Safonkin’s work, although bright in many places, is unsettling in that it depicts images of struggle, of warfare and violence alongside strange, misshapen creatures. In some ways his work is the most obviously surrealistic. His imagery is a catalog of elements that have shown up in surrealistic painting over the decades, yeat Safonkin manages to give it a fresh new treatment.

His realistic painting style, naturally, adds to the unsettling nature of the images. His figures’ predicaments, the close proximity of realistically painted flesh in uncomfortable proximity to very realistically painted sharp, metal objects, is enough to create a palpable disquiet in most viewers. His figures come together in a clash of warfare like violence and yet the composition and elements also conspire to suggest a bacchanalian-like celebration. The juxtaposition of these two dichotomies further enhances the discomfort level.
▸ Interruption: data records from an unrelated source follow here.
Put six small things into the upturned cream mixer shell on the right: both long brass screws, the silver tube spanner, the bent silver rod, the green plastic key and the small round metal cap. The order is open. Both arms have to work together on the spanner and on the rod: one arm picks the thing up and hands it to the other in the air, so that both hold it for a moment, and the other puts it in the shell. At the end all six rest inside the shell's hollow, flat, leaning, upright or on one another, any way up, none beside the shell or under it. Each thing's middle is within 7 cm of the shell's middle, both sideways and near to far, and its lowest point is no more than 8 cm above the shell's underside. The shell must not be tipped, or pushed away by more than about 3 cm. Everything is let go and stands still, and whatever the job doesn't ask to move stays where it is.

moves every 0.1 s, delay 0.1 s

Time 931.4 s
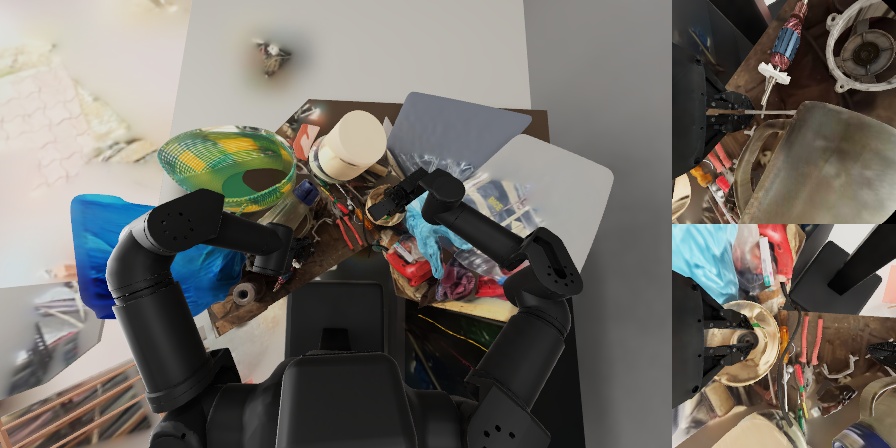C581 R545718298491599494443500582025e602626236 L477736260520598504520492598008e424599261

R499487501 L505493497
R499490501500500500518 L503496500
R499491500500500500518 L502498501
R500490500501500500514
Safonkin and Geddes are two excellent examples of surrealist painters whose work cannot easily be compared to science fiction or fantasy illustration. The elements might be similar, but the “language” of the painting is different.

These images are meant to disturb and unsettle, to provoke a feeling of disquiet. They are designed to make us question our reality. This is something that all the best art should strive to do, especially fantasy and science fiction art.